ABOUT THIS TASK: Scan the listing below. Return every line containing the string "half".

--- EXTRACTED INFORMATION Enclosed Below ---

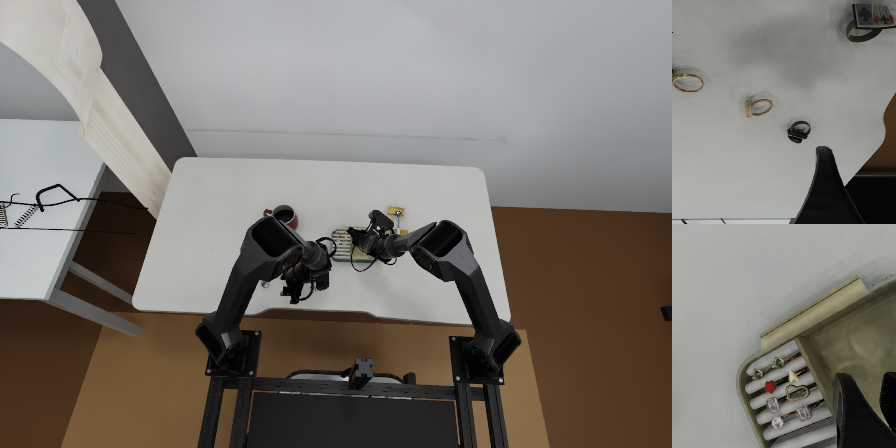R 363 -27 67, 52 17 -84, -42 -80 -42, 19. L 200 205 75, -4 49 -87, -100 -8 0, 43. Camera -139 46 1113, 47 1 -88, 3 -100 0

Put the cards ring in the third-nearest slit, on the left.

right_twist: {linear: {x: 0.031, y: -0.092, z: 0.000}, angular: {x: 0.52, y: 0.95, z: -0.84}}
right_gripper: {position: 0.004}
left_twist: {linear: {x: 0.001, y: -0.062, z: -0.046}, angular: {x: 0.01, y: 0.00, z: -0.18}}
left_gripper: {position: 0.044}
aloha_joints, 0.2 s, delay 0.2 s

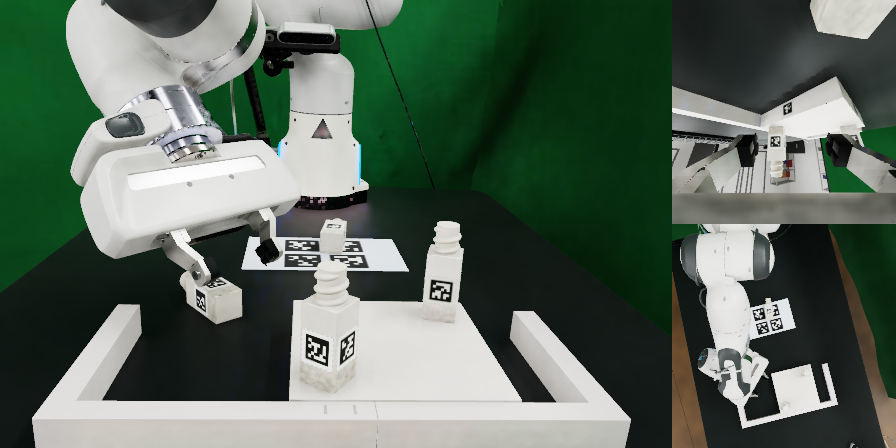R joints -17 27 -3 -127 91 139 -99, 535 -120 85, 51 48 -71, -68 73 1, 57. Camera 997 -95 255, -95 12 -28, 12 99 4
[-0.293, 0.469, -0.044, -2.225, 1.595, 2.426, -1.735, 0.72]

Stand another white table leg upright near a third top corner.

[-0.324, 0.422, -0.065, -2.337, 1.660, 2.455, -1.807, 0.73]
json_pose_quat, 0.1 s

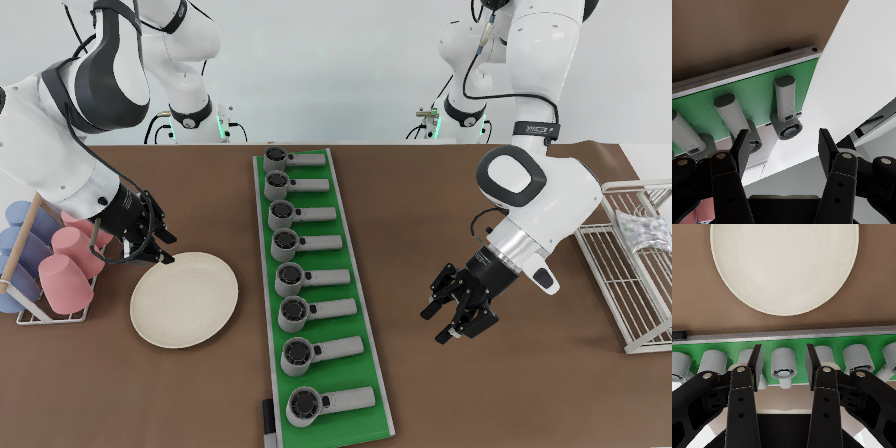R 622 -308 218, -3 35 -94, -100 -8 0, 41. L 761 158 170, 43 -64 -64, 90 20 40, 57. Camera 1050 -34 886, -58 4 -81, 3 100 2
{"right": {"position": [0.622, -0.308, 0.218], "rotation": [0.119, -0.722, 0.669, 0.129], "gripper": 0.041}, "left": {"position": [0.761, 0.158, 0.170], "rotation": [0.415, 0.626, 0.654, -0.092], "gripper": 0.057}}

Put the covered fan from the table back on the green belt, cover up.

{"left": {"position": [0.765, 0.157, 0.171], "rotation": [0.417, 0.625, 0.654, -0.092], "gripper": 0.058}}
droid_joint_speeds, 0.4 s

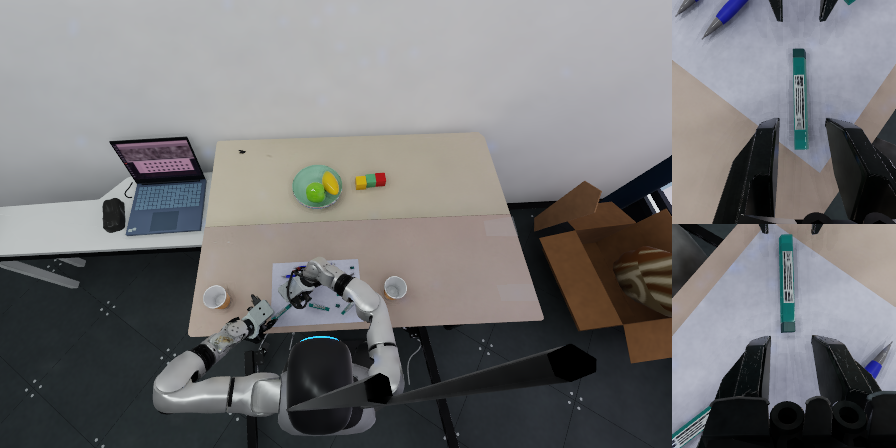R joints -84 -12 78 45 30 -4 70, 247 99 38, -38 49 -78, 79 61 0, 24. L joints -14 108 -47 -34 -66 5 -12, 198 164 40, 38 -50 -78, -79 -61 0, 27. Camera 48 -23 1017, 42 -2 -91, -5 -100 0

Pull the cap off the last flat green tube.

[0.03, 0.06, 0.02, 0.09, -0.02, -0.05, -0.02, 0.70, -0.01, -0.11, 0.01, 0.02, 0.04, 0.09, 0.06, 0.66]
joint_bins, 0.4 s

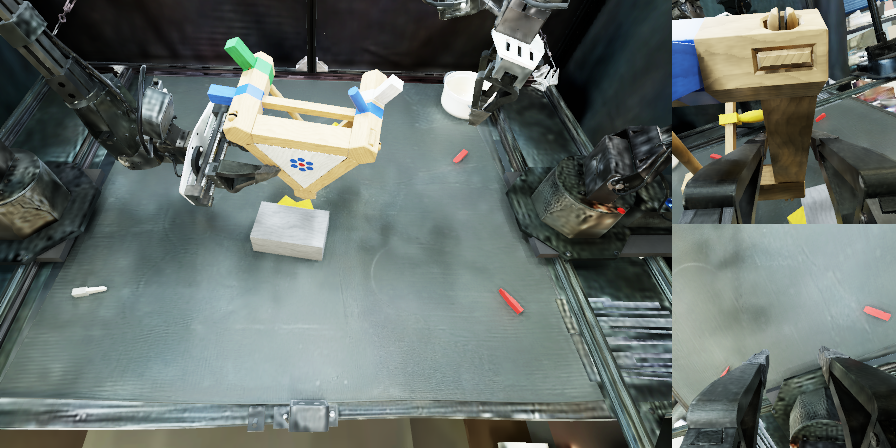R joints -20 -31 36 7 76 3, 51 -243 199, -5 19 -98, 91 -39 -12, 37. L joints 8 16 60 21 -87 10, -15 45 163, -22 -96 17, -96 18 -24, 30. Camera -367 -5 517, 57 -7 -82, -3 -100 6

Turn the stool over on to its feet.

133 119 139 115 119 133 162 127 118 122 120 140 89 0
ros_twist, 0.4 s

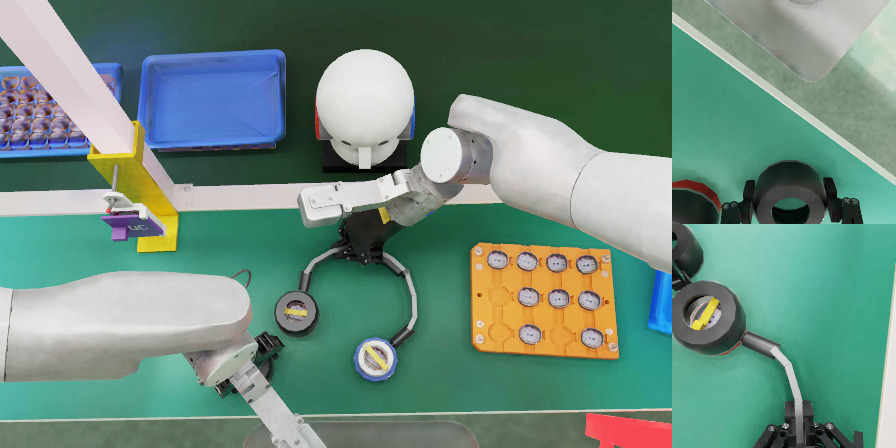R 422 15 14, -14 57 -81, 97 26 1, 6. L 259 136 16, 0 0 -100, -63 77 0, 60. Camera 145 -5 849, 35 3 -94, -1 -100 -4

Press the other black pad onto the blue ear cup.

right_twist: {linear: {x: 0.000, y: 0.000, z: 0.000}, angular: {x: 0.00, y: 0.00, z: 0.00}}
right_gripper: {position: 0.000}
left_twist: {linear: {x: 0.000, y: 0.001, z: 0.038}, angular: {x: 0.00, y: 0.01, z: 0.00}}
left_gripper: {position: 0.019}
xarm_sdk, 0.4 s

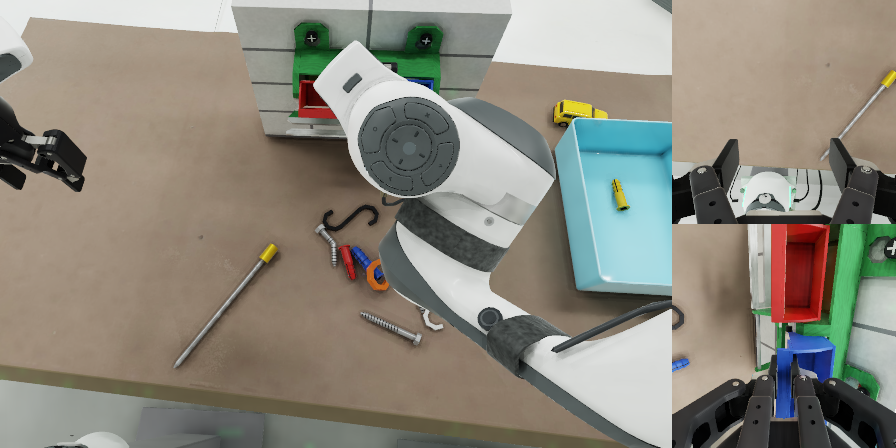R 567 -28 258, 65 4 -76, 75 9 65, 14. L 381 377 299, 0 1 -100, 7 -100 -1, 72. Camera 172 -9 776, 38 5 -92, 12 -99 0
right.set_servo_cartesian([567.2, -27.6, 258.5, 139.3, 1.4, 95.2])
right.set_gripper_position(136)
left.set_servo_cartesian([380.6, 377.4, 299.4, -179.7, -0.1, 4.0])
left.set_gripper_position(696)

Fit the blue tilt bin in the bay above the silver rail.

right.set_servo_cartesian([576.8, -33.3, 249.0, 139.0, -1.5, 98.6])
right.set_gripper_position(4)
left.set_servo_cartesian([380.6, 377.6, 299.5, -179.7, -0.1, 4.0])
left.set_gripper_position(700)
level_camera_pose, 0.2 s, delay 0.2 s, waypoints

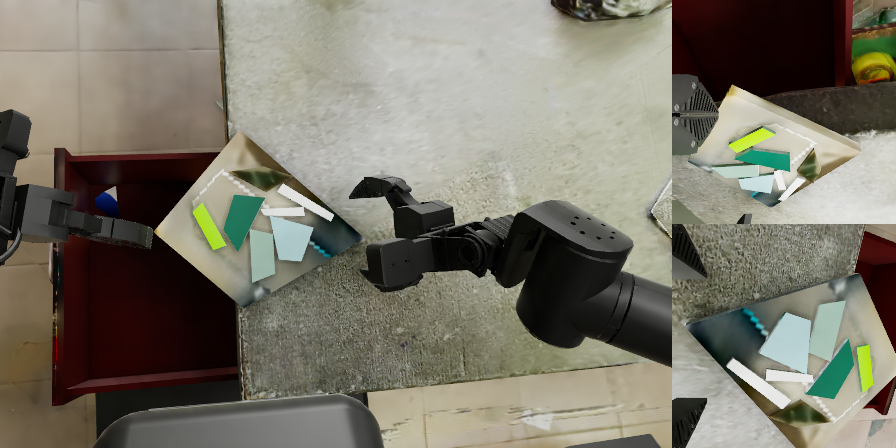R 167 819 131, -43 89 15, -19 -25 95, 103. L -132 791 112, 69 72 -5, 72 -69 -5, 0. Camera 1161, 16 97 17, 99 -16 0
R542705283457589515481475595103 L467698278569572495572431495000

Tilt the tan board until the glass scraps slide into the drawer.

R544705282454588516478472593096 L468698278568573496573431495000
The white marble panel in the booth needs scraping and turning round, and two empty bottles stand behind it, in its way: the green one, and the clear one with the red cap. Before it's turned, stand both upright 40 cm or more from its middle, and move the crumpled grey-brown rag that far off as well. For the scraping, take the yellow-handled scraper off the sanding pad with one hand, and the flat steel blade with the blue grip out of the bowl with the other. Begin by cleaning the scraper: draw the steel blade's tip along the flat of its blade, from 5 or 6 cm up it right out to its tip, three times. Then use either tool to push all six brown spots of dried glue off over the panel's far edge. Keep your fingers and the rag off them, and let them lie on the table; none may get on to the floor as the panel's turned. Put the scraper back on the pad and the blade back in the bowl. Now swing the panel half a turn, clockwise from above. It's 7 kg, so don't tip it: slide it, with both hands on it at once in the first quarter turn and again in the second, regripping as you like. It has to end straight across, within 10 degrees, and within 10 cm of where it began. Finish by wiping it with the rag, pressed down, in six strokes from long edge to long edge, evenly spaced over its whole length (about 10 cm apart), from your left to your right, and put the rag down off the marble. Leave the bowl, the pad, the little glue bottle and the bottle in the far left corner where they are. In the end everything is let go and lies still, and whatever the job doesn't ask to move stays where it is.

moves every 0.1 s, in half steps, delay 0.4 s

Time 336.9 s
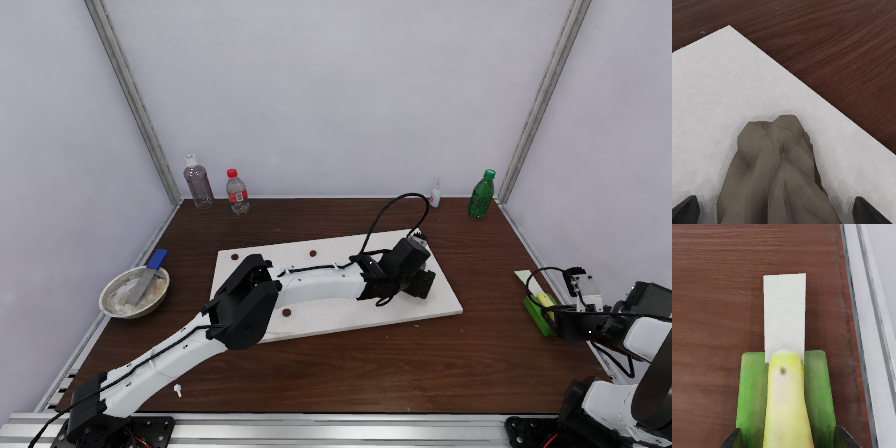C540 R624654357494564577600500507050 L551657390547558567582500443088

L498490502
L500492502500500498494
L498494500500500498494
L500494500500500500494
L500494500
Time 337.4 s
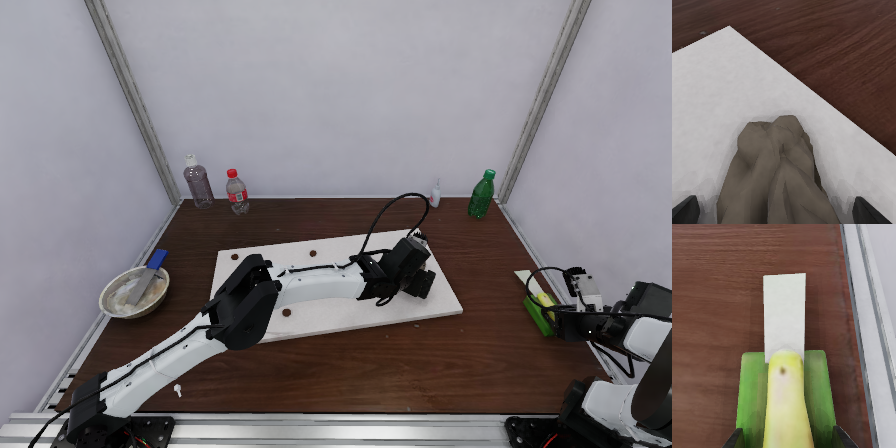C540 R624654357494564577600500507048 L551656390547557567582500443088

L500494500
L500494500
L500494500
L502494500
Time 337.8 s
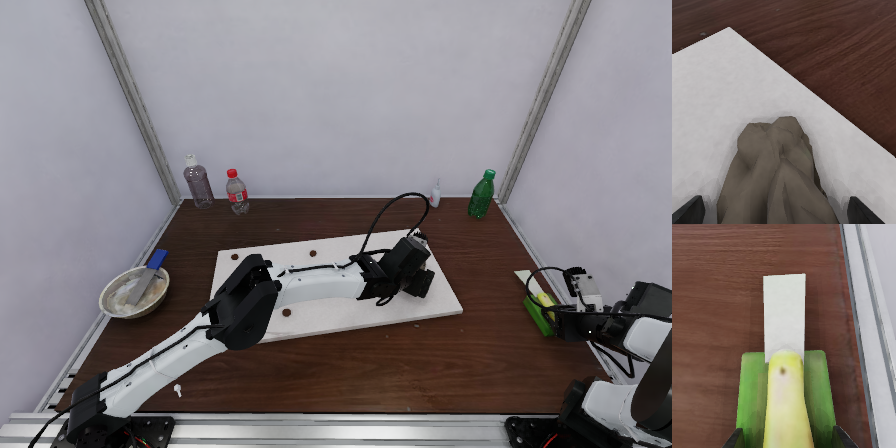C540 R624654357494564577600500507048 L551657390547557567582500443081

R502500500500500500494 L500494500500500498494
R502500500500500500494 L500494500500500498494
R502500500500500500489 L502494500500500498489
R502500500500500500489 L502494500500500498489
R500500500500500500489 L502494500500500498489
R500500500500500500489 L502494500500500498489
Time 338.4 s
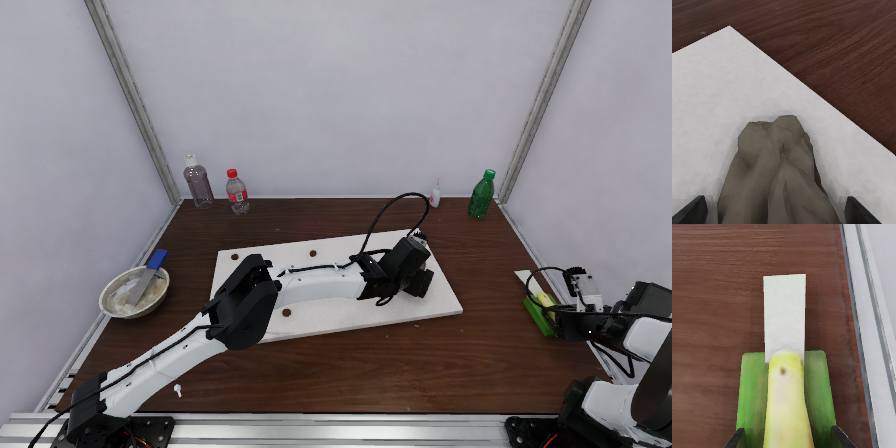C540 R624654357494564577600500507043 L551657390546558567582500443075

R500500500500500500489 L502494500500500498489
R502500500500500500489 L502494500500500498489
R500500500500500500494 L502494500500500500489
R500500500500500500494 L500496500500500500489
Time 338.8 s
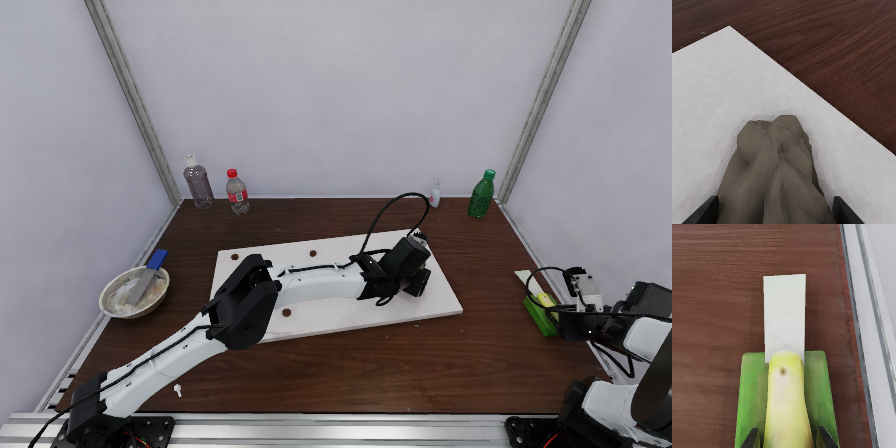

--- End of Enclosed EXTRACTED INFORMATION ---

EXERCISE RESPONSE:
The white marble panel in the booth needs scraping and turning round, and two empty bottles stand behind it, in its way: the green one, and the clear one with the red cap. Before it's turned, stand both upright 40 cm or more from its middle, and move the crumpled grey-brown rag that far off as well. For the scraping, take the yellow-handled scraper off the sanding pad with one hand, and the flat steel blade with the blue grip out of the bowl with the other. Begin by cleaning the scraper: draw the steel blade's tip along the flat of its blade, from 5 or 6 cm up it right out to its tip, three times. Then use either tool to push all six brown spots of dried glue off over the panel's far edge. Keep your fingers and the rag off them, and let them lie on the table; none may get on to the floor as the panel's turned. Put the scraper back on the pad and the blade back in the bowl. Now swing the panel half a turn, clockwise from above. It's 7 kg, so don't tip it: slide it, with both hands on it at once in the first quarter turn and again in the second, regripping as you like. It has to end straight across, within 10 degrees, and within 10 cm of where it began. Finish by wiping it with the rag, pressed down, in six strokes from long edge to long edge, evenly spaced over its whole length (about 10 cm apart), from your left to your right, and put the rag down off the marble. Leave the bowl, the pad, the little glue bottle and the bottle in the far left corner where they are. In the end everything is let go and lies still, and whatever the job doesn't ask to move stays where it is.
moves every 0.1 s, in half steps, delay 0.4 s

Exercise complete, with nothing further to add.